Intraoperative Radiotherapy for treating pancreatic carcinoma mainly uses
**Core Concept**
Intraoperative radiotherapy (IORT) is a technique that delivers high doses of radiation directly to the tumor site during surgery, minimizing damage to surrounding healthy tissues. It is particularly useful in treating pancreatic carcinoma, a highly aggressive and locally advanced cancer.
**Why the Correct Answer is Right**
Electron beam radiation is the primary choice for IORT in pancreatic carcinoma due to its ability to deliver precise and conformal doses of radiation to the tumor site, while sparing the surrounding tissues. The electron beam has a finite range, which allows it to be stopped at a specific depth, reducing the risk of damage to adjacent organs. This is particularly important in pancreatic surgery, where the tumor is often in close proximity to critical structures such as the duodenum, stomach, and major blood vessels.
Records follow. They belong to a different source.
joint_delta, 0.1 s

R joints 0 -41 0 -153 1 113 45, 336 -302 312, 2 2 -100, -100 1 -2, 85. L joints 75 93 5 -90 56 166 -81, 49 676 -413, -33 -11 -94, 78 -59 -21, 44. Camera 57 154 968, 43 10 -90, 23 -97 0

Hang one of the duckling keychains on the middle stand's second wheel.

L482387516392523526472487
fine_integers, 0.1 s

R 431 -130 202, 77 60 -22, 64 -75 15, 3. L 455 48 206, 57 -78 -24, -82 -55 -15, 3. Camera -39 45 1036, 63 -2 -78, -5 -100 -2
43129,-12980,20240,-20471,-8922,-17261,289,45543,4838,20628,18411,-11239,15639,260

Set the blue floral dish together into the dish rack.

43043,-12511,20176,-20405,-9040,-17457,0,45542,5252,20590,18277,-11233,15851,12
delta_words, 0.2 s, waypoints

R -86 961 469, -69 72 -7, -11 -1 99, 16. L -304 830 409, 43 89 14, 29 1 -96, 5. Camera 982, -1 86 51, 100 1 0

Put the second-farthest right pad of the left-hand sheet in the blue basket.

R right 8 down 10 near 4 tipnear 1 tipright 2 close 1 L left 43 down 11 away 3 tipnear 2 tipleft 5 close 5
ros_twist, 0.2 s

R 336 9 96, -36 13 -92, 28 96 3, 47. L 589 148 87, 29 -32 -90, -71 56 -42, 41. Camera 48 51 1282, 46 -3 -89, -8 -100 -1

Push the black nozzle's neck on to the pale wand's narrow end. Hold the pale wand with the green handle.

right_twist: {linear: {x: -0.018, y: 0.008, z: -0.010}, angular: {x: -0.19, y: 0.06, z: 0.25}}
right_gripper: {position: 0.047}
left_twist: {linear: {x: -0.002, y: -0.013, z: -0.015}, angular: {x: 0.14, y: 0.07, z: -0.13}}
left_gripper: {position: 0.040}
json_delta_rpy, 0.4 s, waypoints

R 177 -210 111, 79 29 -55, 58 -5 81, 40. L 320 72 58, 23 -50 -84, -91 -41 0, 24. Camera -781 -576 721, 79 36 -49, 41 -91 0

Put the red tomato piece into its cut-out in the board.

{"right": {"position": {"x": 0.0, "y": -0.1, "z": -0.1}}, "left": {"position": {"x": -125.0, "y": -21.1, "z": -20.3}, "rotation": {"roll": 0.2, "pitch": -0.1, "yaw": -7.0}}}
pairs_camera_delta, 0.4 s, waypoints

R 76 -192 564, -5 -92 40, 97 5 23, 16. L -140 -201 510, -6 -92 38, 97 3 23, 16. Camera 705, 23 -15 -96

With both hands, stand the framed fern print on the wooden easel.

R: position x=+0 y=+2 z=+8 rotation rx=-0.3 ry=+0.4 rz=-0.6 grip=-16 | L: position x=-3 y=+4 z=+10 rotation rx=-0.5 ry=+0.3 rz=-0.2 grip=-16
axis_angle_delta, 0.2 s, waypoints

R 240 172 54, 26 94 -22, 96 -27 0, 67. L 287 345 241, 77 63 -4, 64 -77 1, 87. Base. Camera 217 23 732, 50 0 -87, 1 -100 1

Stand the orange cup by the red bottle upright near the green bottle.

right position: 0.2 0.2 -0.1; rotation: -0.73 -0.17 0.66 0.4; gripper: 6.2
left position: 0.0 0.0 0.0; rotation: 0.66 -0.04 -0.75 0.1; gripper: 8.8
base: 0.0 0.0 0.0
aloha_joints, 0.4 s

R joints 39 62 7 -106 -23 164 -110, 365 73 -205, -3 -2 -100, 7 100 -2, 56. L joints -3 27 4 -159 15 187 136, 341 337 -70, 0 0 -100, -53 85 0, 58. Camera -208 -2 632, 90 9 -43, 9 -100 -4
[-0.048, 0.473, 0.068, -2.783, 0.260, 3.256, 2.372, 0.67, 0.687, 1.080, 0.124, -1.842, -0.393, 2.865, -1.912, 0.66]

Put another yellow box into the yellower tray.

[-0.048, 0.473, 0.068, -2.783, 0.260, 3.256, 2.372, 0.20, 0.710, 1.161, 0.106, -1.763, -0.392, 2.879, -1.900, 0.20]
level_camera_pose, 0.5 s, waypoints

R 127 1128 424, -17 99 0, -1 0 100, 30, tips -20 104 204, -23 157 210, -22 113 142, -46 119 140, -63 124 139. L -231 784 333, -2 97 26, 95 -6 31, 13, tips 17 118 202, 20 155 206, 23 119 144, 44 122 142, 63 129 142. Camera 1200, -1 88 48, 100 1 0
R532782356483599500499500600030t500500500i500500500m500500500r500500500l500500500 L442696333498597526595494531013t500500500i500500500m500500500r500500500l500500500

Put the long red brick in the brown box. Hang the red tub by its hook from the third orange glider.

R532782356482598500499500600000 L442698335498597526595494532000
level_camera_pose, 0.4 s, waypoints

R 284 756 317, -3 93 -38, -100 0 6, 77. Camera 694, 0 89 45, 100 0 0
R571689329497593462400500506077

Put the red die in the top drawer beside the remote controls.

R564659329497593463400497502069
**Why Each Wrong Option is Incorrect**
**Option A:** Alpha Rays are high-energy particles that have a short range and can cause significant damage to surrounding tissues, making them unsuitable for IORT.
**Option B:** Gamma Rays have a long range and can be difficult to control, increasing the risk of damage to adjacent organs and making them less suitable for IORT.
**Option D:** Proton beam radiation is a type of particle therapy that can be effective for certain types of cancer, but it is not typically used for IORT due to its limited availability and higher cost compared to electron beam radiation.
**Clinical Pearl / High-Yield Fact**
When planning IORT for pancreatic carcinoma, it is essential to carefully select the electron beam energy and beam size to ensure that the tumor is adequately covered while minimizing the risk of damage to surrounding tissues. A general rule of thumb is to use a beam energy of 10-12 MeV for pancreatic tumors, which provides a good balance between tumor coverage and tissue sparing.